Now to his credit, he then went on to say how he visited an orphanage and they were all living in the moment and enjoying life, free from a virtual world. Which is great… but this is not their fault. Because he feels sad, alone, perhaps distanced in an online world, does not somehow validate his point. We can still empathise with an orphan, who has lost their regular home, their security, and the loving embrace of parents. Equally, of course parents can be bad influences, but it is scientifically proven that significant trauma is likely to be caused in a child, whenever a significant life event happens upon their parents. E.g They leave the family, they pass away, they get divorced, etc.

Fortunately, the author wasn’t a great writer. He had numerous (obvious) spelling errors, and clearly did not manage to sway my views. But if he had been, someone may have walked away believing this.
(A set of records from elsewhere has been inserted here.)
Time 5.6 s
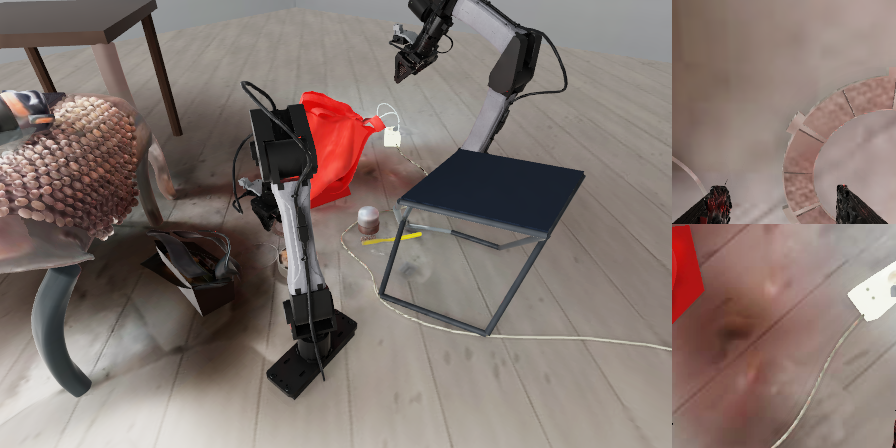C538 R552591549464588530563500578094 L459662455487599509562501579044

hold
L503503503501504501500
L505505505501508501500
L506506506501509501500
In fact, it had likes on it, so some people did.  Some people were convinced, that you should not empathise with an orphan, because you can feel alone, or lost in your own family. Of course you should empathise. Just because a non-orphan can feel sad or alone too, does not diminish in any way, the plight of the orphan.
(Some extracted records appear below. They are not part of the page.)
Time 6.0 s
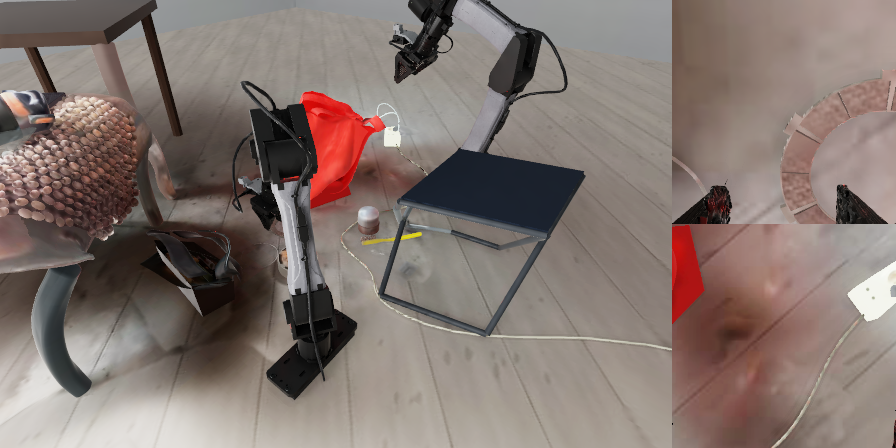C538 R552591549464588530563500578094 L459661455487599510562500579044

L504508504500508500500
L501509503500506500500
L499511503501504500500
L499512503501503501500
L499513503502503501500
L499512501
To that point; what is upsetting, is that this author had numerous likes already on his post, after only posting it recently. Perhaps his blog had some followers already, or perhaps people who were vulnerable themselves, were easily swayed upon the read. And relatively, this post disputing his point, based on basic human kindness, may not receive any attention at all.


Have something to say.

If you’re struggling to think of what to say, perhaps you should listen more. In a world of noise and consistent stimulation, the urge to shout into the void is overwhelming. The desire to be heard.
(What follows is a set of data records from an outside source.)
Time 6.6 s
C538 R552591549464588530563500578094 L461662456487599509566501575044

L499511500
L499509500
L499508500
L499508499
If you were a passenger on a train barrelling towards someone tied to the tracks, you would be compelled to scream out to them in the hopes they can hear, even if you have no power over the ability to stop the train, and they have no capacity to untie themselves. To you in the moment, there may simply be an irrefutable desire to let them, and everyone else on the train know, that it horrify you, and that you would do something about it if you could. And while this is very good for the passenger, it matters not very much to he who is tied to the track.

The problem then it seems, is that the fear of not being heard, outweighs the need to have something to say. To have something that can cause change, in the heart or the mind. Hence an era of blogging, to meet quota rather to inspire, or to relate. No one wants to educate, they just want to have their opinion shared. Equally however, they are so bombarded with story and information from others, they may not even be able to hear their own thoughts, or listen to the reply.

And that’s equally an important distinction, is that a conversation is two way – which results in mutual affirmation and education. One’s theory can only be expanded upon hearing another knowledge base which can confirm or deny it. Shouting into the void is remarkably one-way, and seldom results in any kind of actual validation, or expansion of the mind. If your opinion can reach anyone, as in the age of the internet it can; then equally anyone – regardless of whether they hold a genuine opinion or not, can respond and seem just as valid as anyone else. Largely, we experience not validation – but either nothing, or a sort of anti-validation when no one responds. Or “likes”. Perhaps you like a photo of you, and find that for once you look beautiful, but when you post it, no one or few people like it, so immediately you assume it must be disgusting. – When in fact, perhaps people were simply busy. Or… didn’t care.

The simple fact is, no one has a compulsion or a requirement to care. And while that doesn’t mean you shouldn’t say it – it just perhaps means you should be less offended by it.

Perhaps you should be less worried, about the desire to have your thoughts heard or validated. You may not like what you find.

“If you remain silent; people may think you’re a fool. If you open your mouth; they may know it for a fact.”

There is nothing wrong, with listening to others for a change, even if you don’t like what you hear. And when you decide you are ready to speak, be sure you have something to say.